I keep abreast of a number of local and global unit trust funds, particularly those in which my clients are invested, or may invest in the future.
Veritas Asset Management & Nedgroup Investments
This afternoon I attended a presentation by Andy Headley of London-based Veritas Asset Management. Andy is a co-fund manager of the Veritas Global Strategies and their head of global. He also manages, on behalf of Nedbank Investments, the Nedgroup Investments Global Equity Fund. The Nedbank Investments Global Equity Fund is a top-rated (Tier One) fund as assessed by our independent global fund advice partners Fundhouse.
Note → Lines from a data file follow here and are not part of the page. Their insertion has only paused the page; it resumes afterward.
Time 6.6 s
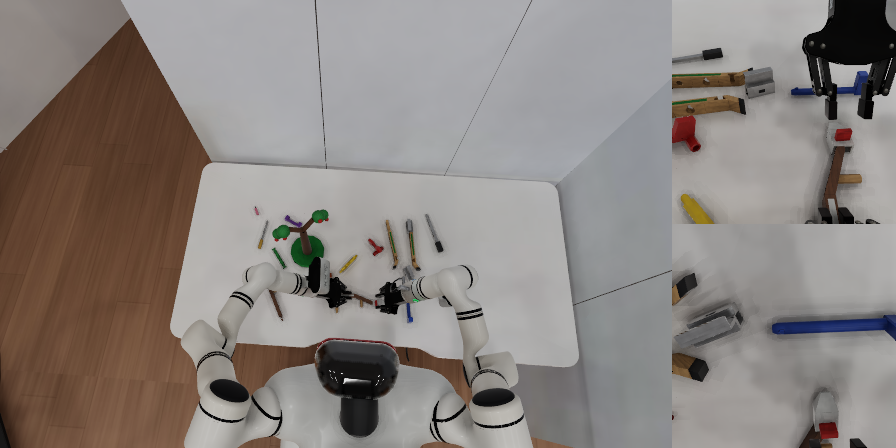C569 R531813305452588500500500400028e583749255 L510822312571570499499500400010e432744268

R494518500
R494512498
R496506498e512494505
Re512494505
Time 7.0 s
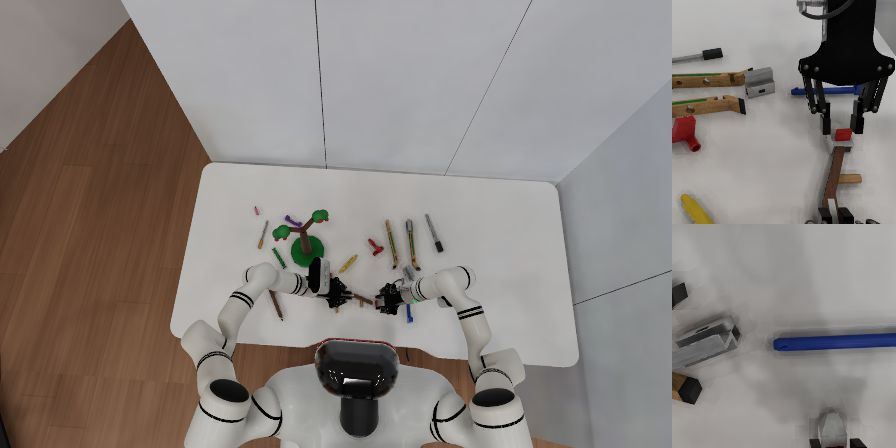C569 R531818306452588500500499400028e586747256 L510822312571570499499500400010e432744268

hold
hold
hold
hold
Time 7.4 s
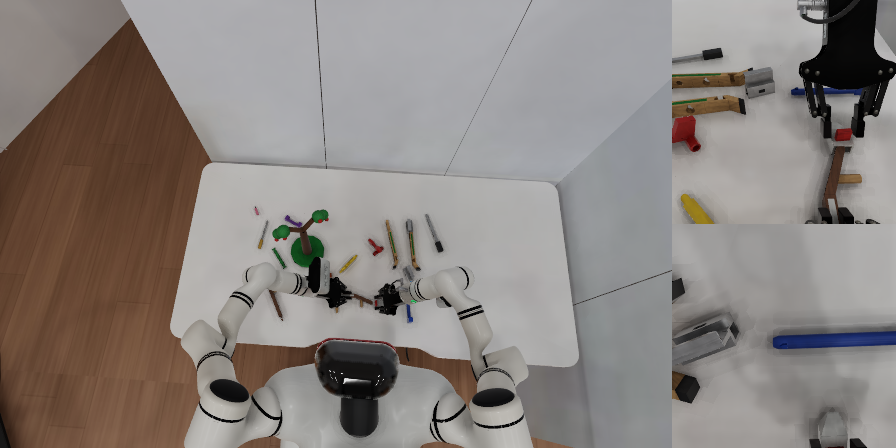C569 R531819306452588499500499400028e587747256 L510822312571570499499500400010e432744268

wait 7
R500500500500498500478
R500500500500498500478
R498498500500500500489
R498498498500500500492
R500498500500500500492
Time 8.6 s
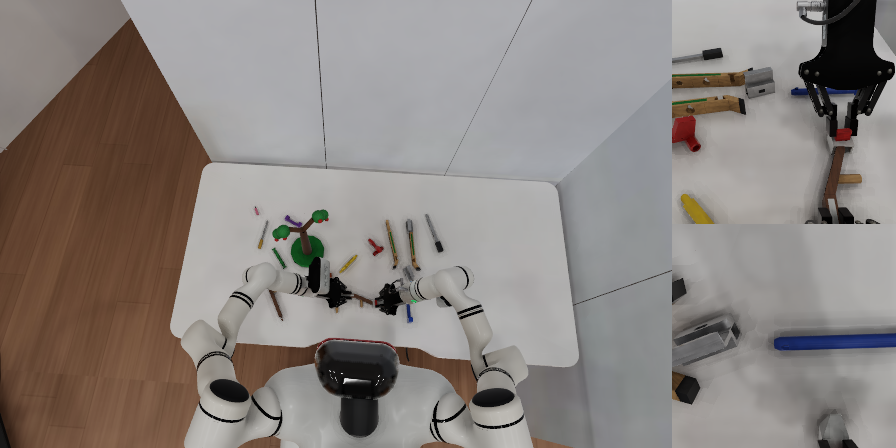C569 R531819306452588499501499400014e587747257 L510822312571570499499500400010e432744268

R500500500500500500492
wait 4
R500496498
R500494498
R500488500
Our clients have significant exposure to global assets and currently to global equities in particular. With South Africa making up less than 1% of the world’s stock markets we have been long-time proponents of the benefits of South African investors diversifying offshore.
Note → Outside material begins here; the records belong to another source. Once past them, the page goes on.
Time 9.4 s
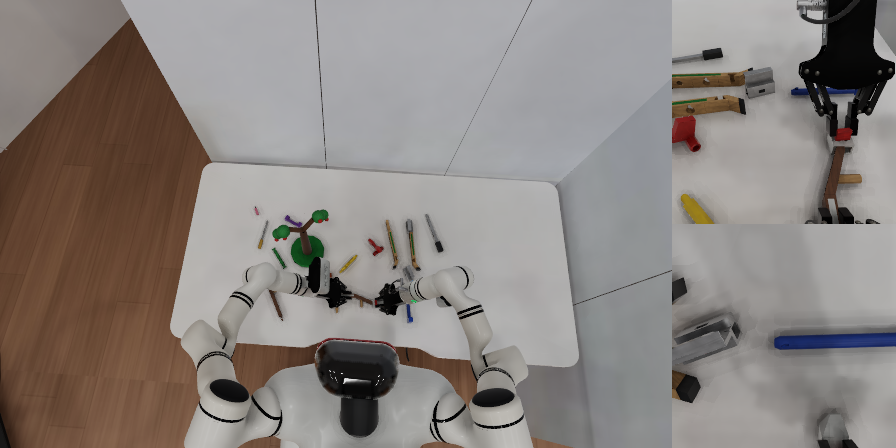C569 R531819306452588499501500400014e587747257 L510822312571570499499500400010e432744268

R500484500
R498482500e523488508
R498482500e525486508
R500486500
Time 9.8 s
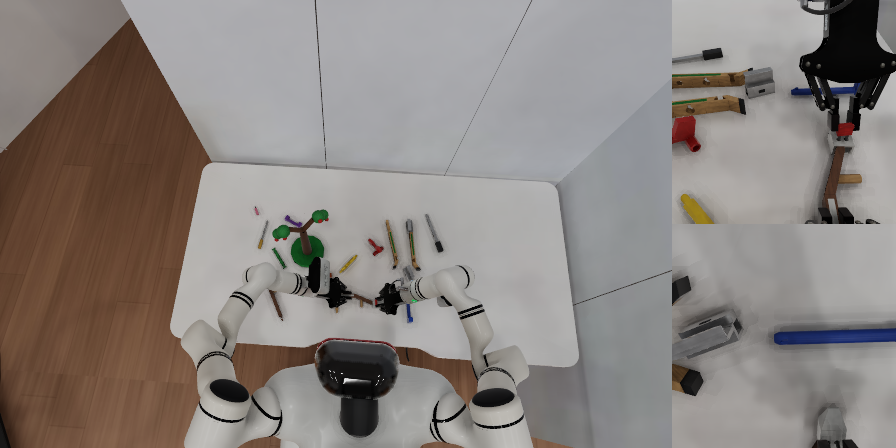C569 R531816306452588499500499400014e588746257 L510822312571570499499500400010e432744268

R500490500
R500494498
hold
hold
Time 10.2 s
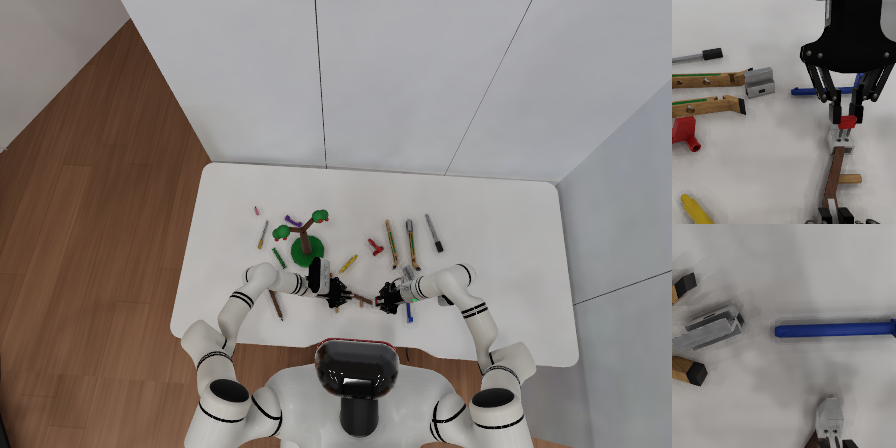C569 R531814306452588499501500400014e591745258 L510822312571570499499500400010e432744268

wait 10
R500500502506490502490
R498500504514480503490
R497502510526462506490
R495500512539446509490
Andy started out reminding us of their investment process and how they whittle-down their investable universe of about 4,000 global mid-to large-cap companies to the 25-40 portfolio holdings in the fund. It’s a largely bottom-up process where they are looking for good quality companies which they can buy at the right price. If a company is a great quality company to invest in it will make their shortlist and, if it’s also trading at the right price it will form part of the portfolio.
Their quality companies are those which have anticipated internal rates of return of between 12% and 20% (depending on risk).
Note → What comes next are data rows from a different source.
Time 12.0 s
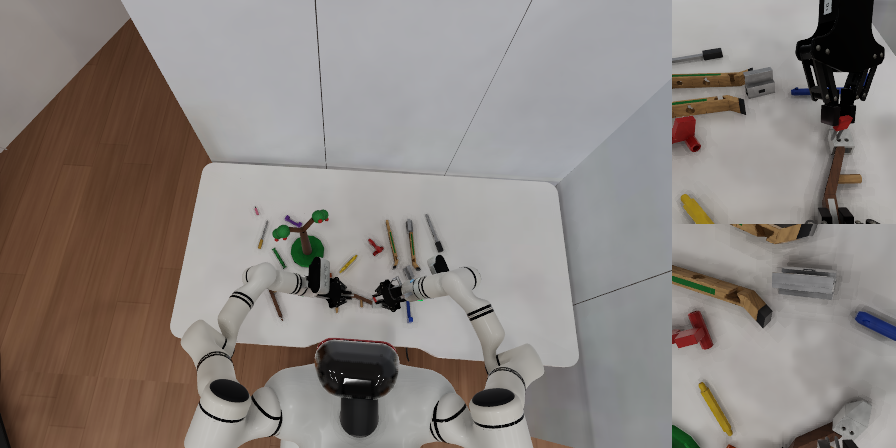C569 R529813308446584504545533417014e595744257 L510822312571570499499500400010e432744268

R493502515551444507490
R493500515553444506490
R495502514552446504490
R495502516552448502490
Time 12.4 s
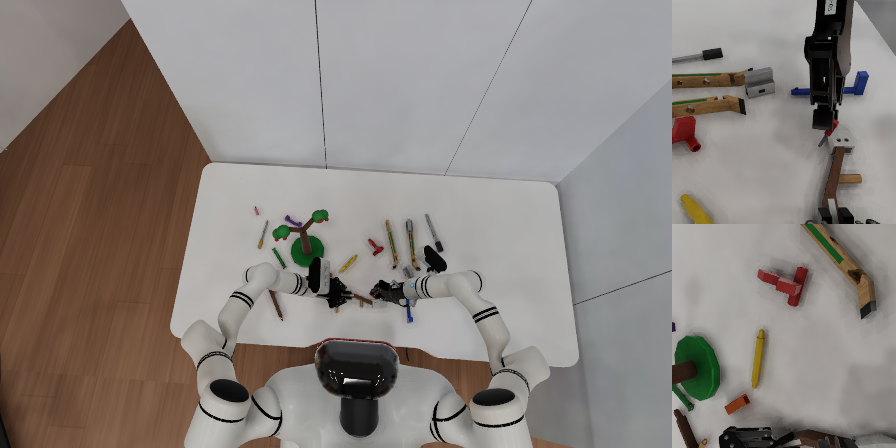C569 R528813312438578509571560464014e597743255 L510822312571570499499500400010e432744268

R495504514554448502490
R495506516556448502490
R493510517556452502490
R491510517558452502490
Like some other managers, Veritas are also comfortable for the portfolio to have a degree of cash in it (up to about 20%) if they cannot find qualifying companies to buy.
Global markets are not cheap
The fund was sitting on about 13% cash at the end of July this year (up from about 10% the month before) which Andy said was a function of some selling during July and not finding companies which met their investment criteria to buy. He said that they have always been happy to sit on cash until the prices of quality companies that they follow come down and then they will buy. He cautioned investors in market-cap-weighted passive global equity investments where some of the larger companies are trading at very stretched valuations and could lead to investors suffering permanent capital losses going forward.
US Cable Companies
The fund’s two largest holdings at present are Charter Communications and Comcast. Together these companies made up 12.6% of the fund at the end of June. Andy discussed the investment case for both these companies with us (why they are quality companies and why they are currently, in their opinion, being mispriced by the market). In the same breath he didn’t have many nice things to say about the US Telco’s.
After the presentation I asked Andy what the fund’s sensitivity was to movements in the large indices which are tracked by the passive funds. He said that this was a relationship of which they are aware and had taken steps to reduce.
The fund seems to be invested in quality companies which are not overly expensive and, coupled with relatively high cash holdings, should provide investors with attractive returns going forward, whilst being fairly protected from market corrections by the cash.
Disclaimer: The information provided is not intended to address the circumstances of any particular individual or entity and should not be considered to be advice in any way. No person should act upon this information without first obtaining professional advice.